Interim management is one of the fastest growing employment sectors in the UK and US, but it’s still widely misunderstood or even totally unknown. Today we’re taking a look at the industry to help explain it to those who haven’t encountered it before, clarify it for those who’ve received a confused impression of what it is and most importantly show why you need it and how it benefit your business. If you’re interested in Interim Management, London has plenty of options to get the expertise you need into your business.
Change and Disaster
Most people are familiar with interim management as a resource that’s deployed by companies in extreme situations: when there are big changes afoot or if the company is in trouble. The unexpected loss of an executive due to illness or scandal could see them replaced by Interim experts until the laborious and resource intensive process of hiring a full time replacement is complete.

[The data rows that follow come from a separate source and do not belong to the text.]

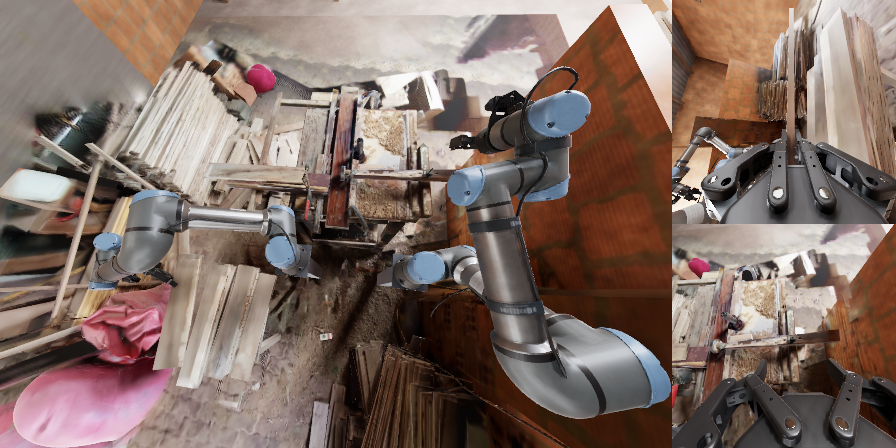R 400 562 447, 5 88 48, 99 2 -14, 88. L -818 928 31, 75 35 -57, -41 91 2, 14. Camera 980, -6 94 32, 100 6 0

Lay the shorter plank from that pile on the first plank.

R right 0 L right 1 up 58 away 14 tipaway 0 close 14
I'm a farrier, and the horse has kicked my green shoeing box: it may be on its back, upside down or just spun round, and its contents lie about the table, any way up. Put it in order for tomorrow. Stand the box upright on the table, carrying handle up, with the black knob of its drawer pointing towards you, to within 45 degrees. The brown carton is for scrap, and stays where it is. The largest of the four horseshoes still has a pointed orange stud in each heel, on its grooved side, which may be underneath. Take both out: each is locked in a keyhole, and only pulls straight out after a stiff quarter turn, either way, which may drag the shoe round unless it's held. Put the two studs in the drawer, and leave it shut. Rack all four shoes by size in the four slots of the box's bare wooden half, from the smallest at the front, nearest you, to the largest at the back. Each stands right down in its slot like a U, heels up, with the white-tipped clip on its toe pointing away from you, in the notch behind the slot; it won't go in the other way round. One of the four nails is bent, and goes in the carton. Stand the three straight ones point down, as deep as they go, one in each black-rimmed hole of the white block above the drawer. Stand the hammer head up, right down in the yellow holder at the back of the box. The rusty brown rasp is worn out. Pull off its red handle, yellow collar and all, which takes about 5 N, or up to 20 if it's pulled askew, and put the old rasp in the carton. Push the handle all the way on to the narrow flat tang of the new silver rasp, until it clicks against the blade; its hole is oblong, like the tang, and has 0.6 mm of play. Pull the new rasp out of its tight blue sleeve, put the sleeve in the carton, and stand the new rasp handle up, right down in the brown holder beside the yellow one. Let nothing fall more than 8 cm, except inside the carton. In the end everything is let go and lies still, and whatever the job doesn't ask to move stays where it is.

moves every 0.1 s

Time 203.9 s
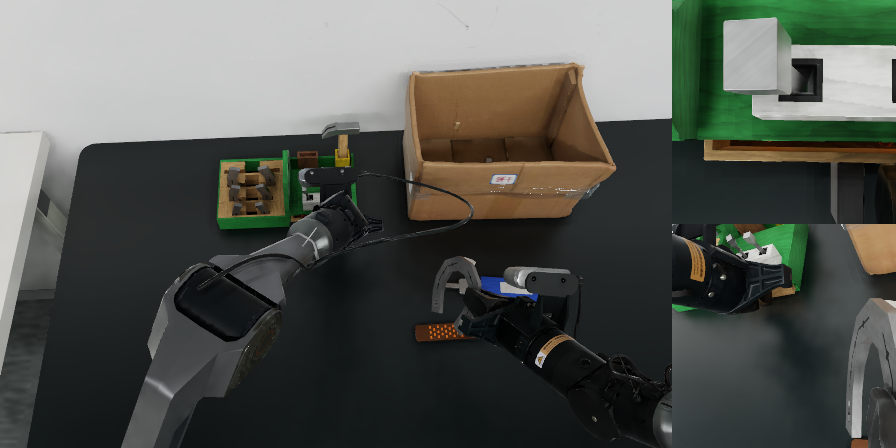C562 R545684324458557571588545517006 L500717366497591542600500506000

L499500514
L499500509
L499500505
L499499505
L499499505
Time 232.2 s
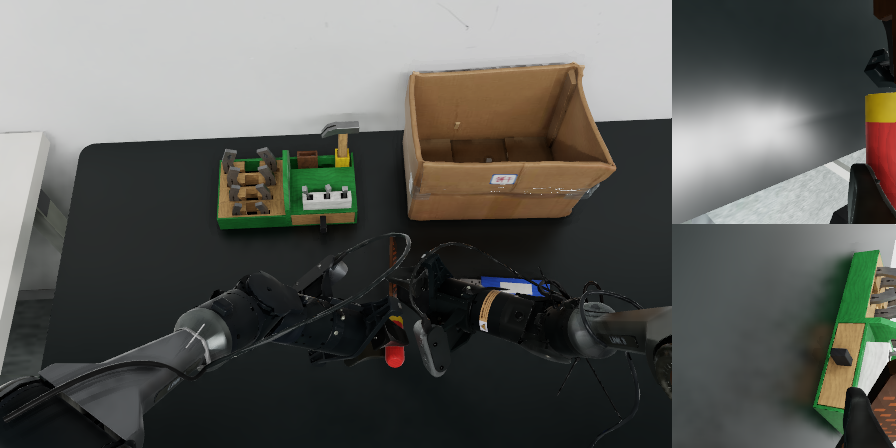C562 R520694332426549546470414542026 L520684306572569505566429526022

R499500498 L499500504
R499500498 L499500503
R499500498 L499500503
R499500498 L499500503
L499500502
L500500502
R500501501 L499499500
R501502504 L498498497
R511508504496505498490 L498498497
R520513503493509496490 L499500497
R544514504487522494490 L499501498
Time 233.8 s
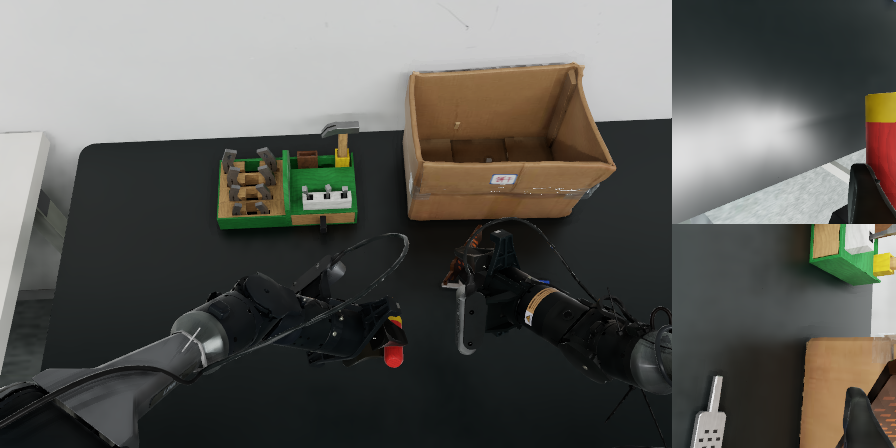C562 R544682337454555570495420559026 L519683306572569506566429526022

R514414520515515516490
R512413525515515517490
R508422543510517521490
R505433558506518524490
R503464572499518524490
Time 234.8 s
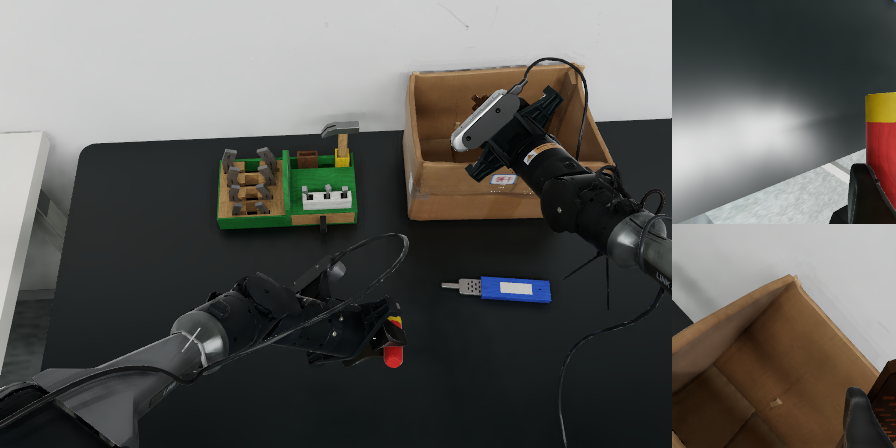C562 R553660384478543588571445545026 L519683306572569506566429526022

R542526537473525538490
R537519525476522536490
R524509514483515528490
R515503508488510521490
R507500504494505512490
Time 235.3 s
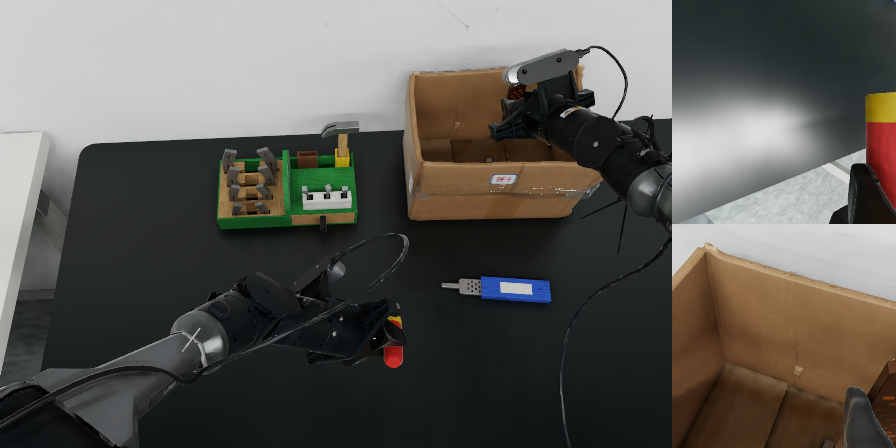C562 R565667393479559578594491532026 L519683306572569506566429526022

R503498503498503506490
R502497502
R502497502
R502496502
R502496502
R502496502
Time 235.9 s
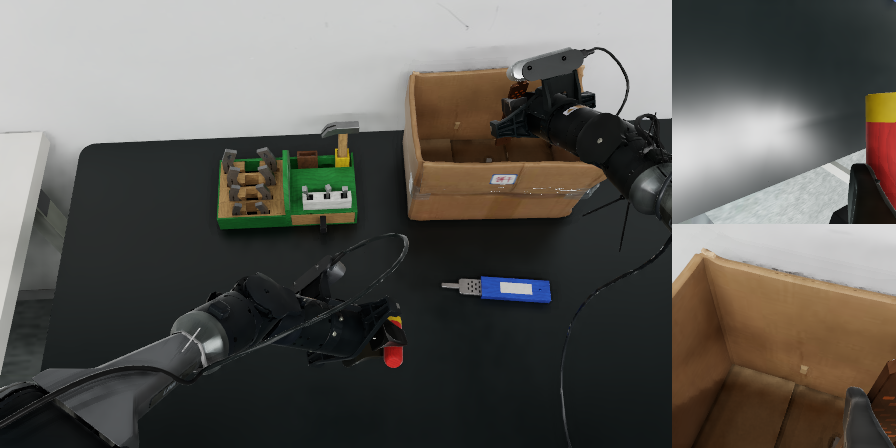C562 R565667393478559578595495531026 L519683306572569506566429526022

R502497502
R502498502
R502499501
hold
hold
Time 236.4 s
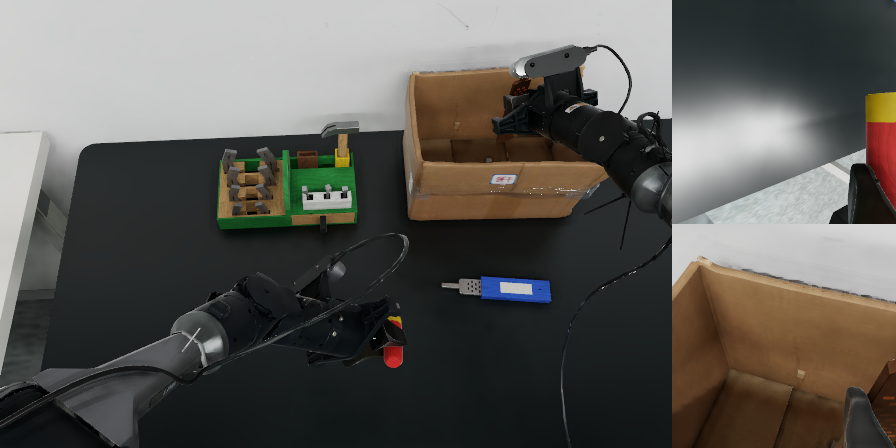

If a company is in financial trouble, or an important project has exceeded its budget and deadlines, an interim manager might be brought to take sole control of the issue until it’s been resolved. This is how many people experience interim management. As an intervention when something has gone seriously wrong. And while this is one very useful way that interim managers can be deployed, it’s by no means the only one, so if you see that as the only use for them you’re cutting yourself off from a vital asset your business may need.
An Injection of Expertise
A more constructive way of looking at interim talent is as an injection of expertise for your business.

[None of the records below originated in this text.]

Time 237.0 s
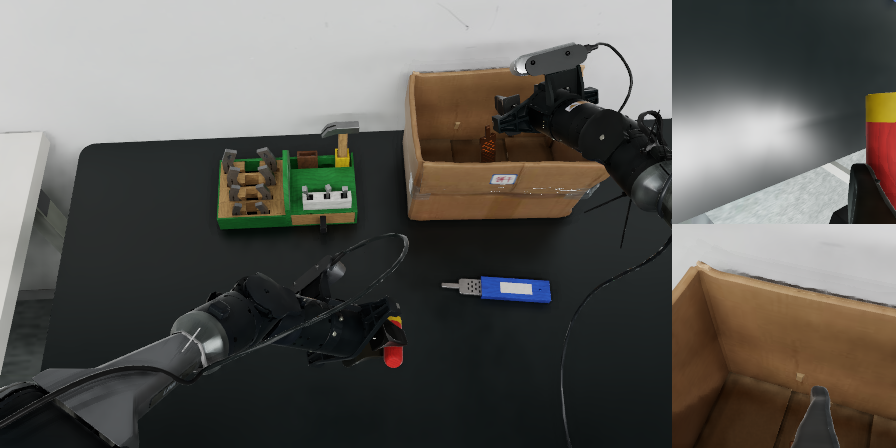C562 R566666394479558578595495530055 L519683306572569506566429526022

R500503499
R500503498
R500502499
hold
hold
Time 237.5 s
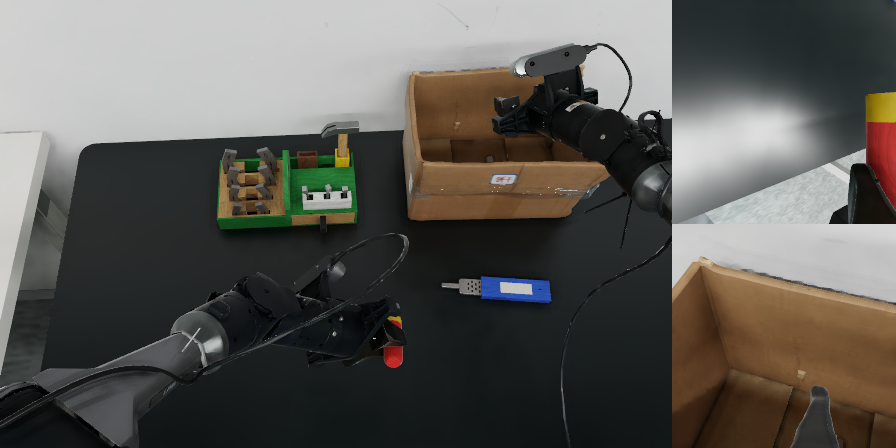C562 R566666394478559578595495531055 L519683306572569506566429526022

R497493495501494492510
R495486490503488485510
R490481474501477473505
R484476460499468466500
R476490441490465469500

There will always be unforeseen problems that can affect a business, from a break in the supply chain, to a change in the global financial outlook, to a sudden need to expand in a new direction. The size of your business will dictate the extent to which things can be unforeseen: a small new start up has less people and they tend be younger so there simply isn’t the collective experience to account for everything that could happen.

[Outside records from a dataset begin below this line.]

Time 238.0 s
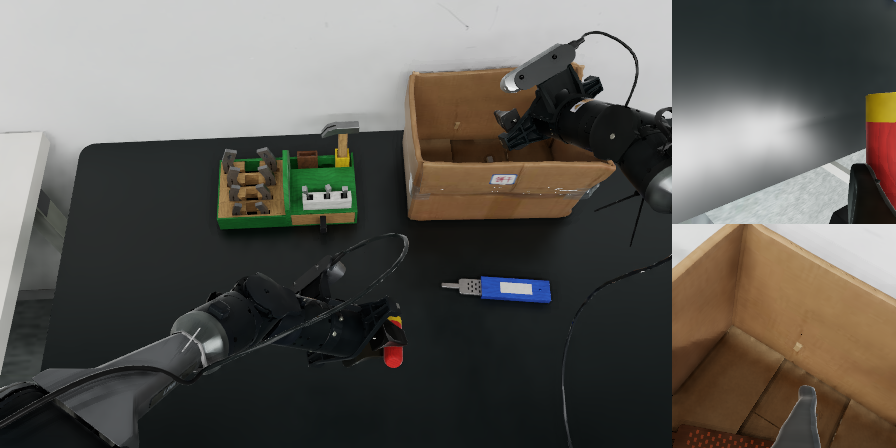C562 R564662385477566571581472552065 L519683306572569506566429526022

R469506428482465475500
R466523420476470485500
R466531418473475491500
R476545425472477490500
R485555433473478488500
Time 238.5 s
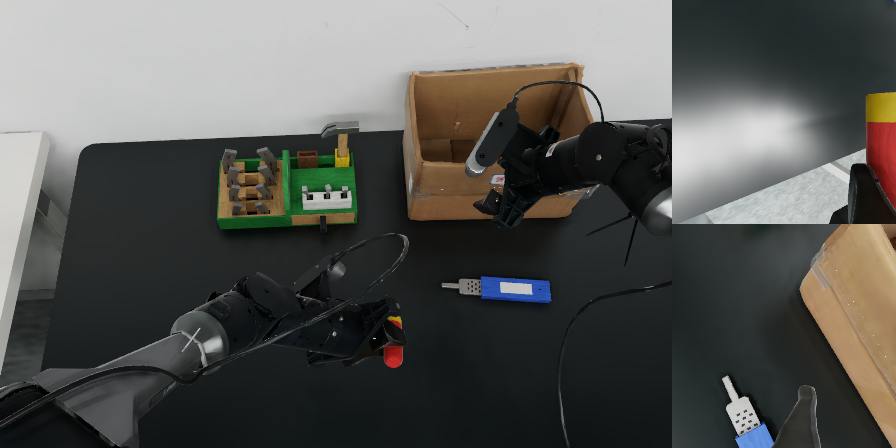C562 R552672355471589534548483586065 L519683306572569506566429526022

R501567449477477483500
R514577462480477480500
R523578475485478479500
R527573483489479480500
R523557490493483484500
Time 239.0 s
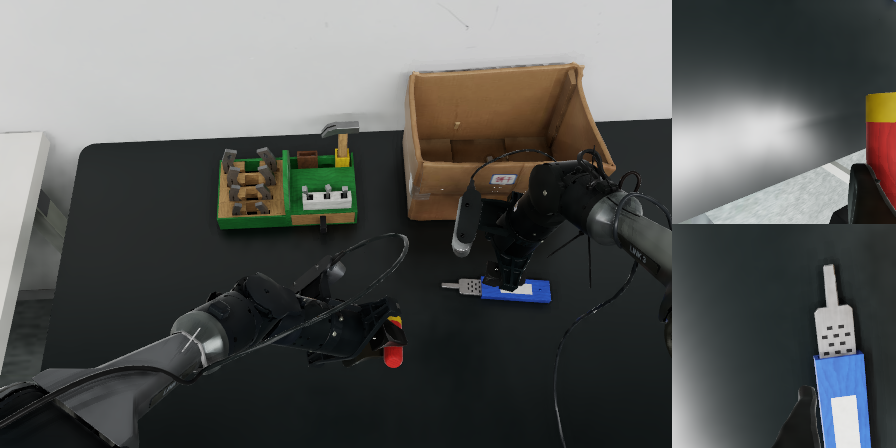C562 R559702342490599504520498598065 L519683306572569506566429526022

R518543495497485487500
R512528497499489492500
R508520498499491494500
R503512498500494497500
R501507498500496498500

When you need expertise an interim manager can be the right one to inject. Imagine a small start-up. They just have a small core team: experts in bringing the product to market, an embryonic sales operation and the bare minimum of customer service staff. There isn’t any need to employee a full time HR team for such a business. But they do need the processes and systems to track absence and holiday, and monitor performance that HR bring with it. An Interim HR specialist can spend a short time working with this start up, impart their experience and leave them with the systems necessary to keep things on track until they’re of a sufficient size to support a full HR team.